Derinden ufaktan bunu aslında istemediğini mi hissediyorsun? Yoksa hepsi birden mi?
Bir öykü anlatsam, kahramanları buna benzer kırılmalar, bölünmeler yaşasa belki daha anlaşılır olur. Anlatma göster! Göstere göstere. Gözüne sok!
Yalnızca daha kolay olmalıydı diyorum. Başkalarına da bu kadar zor geliyor mu, bu kadar basit şeyler. Yoksa beyazla siyah gibi çok mu kolay ayırt etmesi herkes için.
Haksızlığa uğramış hissediyorum kendimi. Hakkım var mı buna bilmem :)
Hemen onun için bahaneler sıralıyorum. Sonra peşinden haksızlık duygusu ham ayva ağırlığından göğsümde. Bazen kendime eziyet etme eşiğim çok mu yüksek diye soruyorum kendime, bazen de çok mızmız buluyorum kendimi.

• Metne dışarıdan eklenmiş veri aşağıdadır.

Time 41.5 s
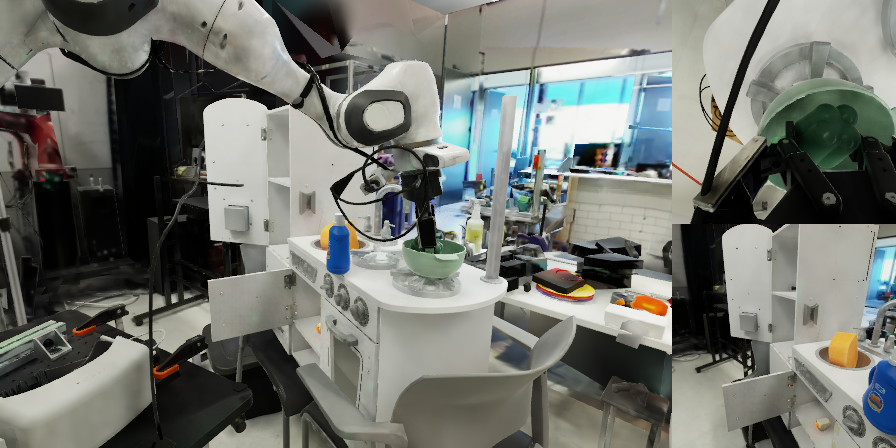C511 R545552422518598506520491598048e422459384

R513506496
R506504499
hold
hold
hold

Sanki en az önemli şeylerde en kolay mızlanıyorum da, daha derinlere inince çizikler katlanma katsayım katlanıyor.
En kolay yolu salıvermek kendini hayatın kucağına, bakalım ne çıkacak bahtıma. Bak şimdi de bu durağanlık içinde geçici bir duygu pırıltısının izinde kaybolma korkusu geldi içime. Kendi kendime gülümsüyorum, kaybolmak iyidir diye geçiyor aklımdan. Filmlerde mi duymuştum bu repliği? Artık gerçek hayatta ne olup bitiyor onu merak ediyorum. Süslenmiş hikayeleri değil gerçekleri duymak istiyorum.